For me, the most interesting aspect is seeing how nature behaves or reacts in the wild. I recently spent a few days with my wife Faith and daughter Christina at Maggie Marsh Wildlife Area (The Boardwalk), Ottawa National Wildlife Refuge, Metzger Marsh Wildlife Area, Howard Marsh Metropark, Pearson Metropark, Meadowbrook Marsh, Catawba Point Preserve and Sheldon Marsh Nature Preserve , Niles Memorial Nature Reserve has resulted in some wonderful experiences with nature.
One day, we saw six pairs of bald eagles with one pair sitting atop their nest in the Ottawa National Wildlife Refuge. We have seen many mature and immature vultures. We also saw a pair of small, big-horned owls in a dead tree hollow while one parent sat close up in a tree at the shelter.
The most fun and wonderful experience for me happened along the boardwalk in Maggie Marsh Wildlife Area. A green heron was seen hunting for lunch among the duckweed in the shallow water area. While watching this colorful bird for several minutes, it caught and swallowed at least six fish. It was a pleasure for the birds as well as those watching him hunt.
A little further up the boardwalk, seeing solitary sandy and almost straight across this embankment area, we discovered a brown shield. These birds may not be exciting to some, but I found them fascinating.

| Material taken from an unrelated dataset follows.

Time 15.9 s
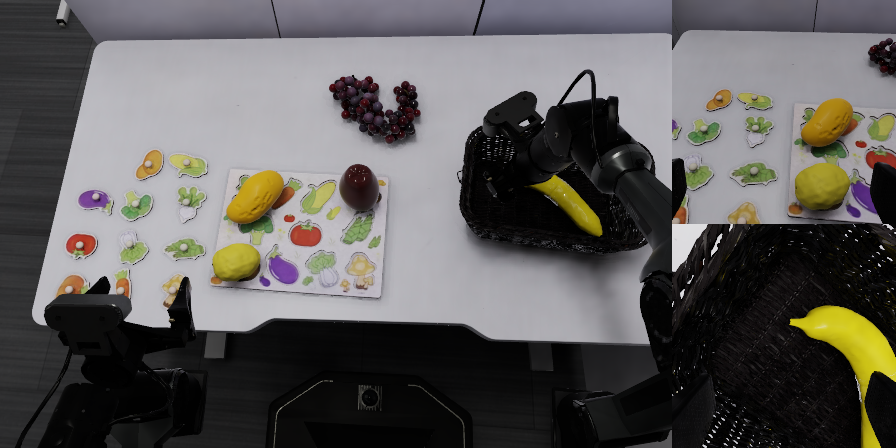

At Pearson Park, we were fascinated by a pair of Carolina plants. While the male sang loudly with his sonorous song, the female fed her chicks in a nest located in the corner of the roof of the building housing the window of wildlife.
In the small area of Catawba Point Reserve, we saw a number of species
Including some songbirds, a pair of woodland ducks, and hooded Mergansers.
At Sheldon Marsh, we noticed another green heron along with a pair of colorful Baltimore orioles and the easily identifiable red-headed woodpecker.
And it never ceased to amaze me how small enclaves in an area turned into a hotspot for a diverse group of birds. We have had such incidents in all the locations we visited.
A pair of bald eagles perch on top of their nest in the Ottawa National Wildlife Refuge, located about 20 miles west of Port Clinton off Ohio 2.
Green herons hunt their lunch among duckweed in the shallow water area along the boardwalk in Maggie Marsh Wildlife Area, located about 18 miles west of Port Clinton off Ohio 2.